Já não é possível negar. As redes sociais são de direita. A esquerda treme e tenta, por meio do aparato político, conter a maré e impor censura, mas ao que parece, as consciências não estão ao seu alcance.

Um relatório publicado no início de março pela ePoliticSchool (EPS), mostra que o número de interações (curtidas e compartilhamentos) em páginas de direita chegou a 14,7 milhões no período, mais que o dobro dos 7,1 milhões registrados em páginas de esquerda. A pesquisa, realizada em 150 páginas de influenciadores, mídia, políticos e partidos, apontou também que 60,5% dos fãs das páginas analisadas eram ligados a correntes de direita.

O relatório fornece uma importante fonte de observação da evolução dos debates no Brasil, principalmente em um momento de ferrenha luta política que se inicia nas redes e acaba despontando para o mundo real.

Apesar de toda a tentativa de caracterizar os opositores da esquerda como militaristas, autoritários, fascistas ou disseminadores de ódio, o número de pessoas que se identificam com rótulo da direita ou conservadores tem crescido no Brasil, principalmente entre os mais jovens.

A única maneira de negar isso é fechando os olhos, como a maior parte da mídia tem feito.

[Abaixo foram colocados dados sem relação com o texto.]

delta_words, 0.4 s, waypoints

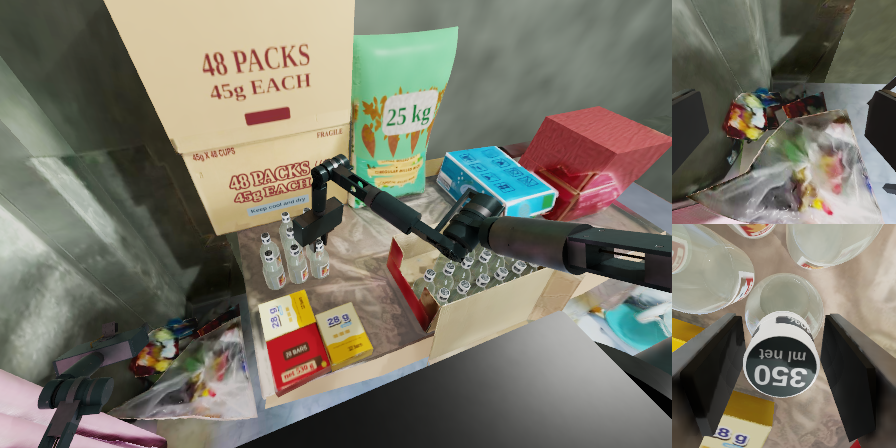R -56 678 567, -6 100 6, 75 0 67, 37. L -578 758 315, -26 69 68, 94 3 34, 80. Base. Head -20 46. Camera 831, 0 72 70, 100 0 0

No entanto, a matéria recente do Estadão não deixa dúvidas para aqueles que precisam do aval da grande imprensa para acreditar em alguma coisa.

A mudança no padrão de posições políticas no Brasil está sendo impulsionado pelas redes sociais, a partir dos protestos que crescem desde 2013, no país, e culminaram com o Impeachment, em 2016. Longe de ser um movimento exclusivamente virtual, essa nova direita questiona a hegemonia da esquerda construída ao longo das últimas décadas e que abrange a cultura, o meio intelectual e consequentemente a política. Essa direita identifica claramente a corrupção do sistema político à presença histórica de movimentos e políticos de esquerda.

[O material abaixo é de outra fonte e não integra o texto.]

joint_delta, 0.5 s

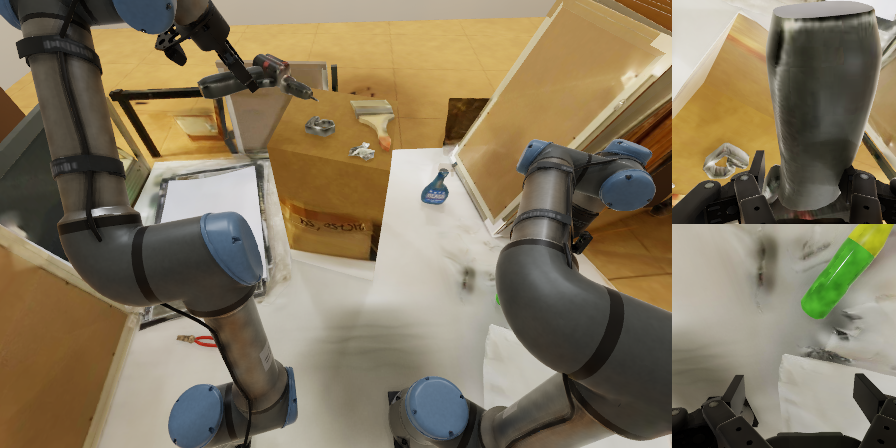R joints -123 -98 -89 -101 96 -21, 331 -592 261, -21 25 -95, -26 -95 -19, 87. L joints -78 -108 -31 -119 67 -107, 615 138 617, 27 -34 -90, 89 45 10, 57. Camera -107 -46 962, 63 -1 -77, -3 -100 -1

Principalmente entre os mais jovens, cresce um interesse por conhecimento das causas do problema e das possíveis soluções. O fato mais relevante apontado pelas pesquisas nas redes sociais é justamente a perda da vergonha de se dizer de direita ou conservador, em um país onde o termo direitista sempre foi facilmente relacionado a fascista e até nazista, devido a hegemonia cultural da esquerda.

Movimentos que se dizem conservadores surgem inicialmente com o anti-petismo, evoluindo a posturas liberais e por fim conservadoras, motivadas por um outro movimento em direção a um retorno da espiritualidade cristã, em correntes mais conservadoras e tradicionais, que também defendem uma mudança na feição atual da Igreja Católica no Brasil, histórica apoiadora da esquerda e uma das instituições por trás da fundação do PT.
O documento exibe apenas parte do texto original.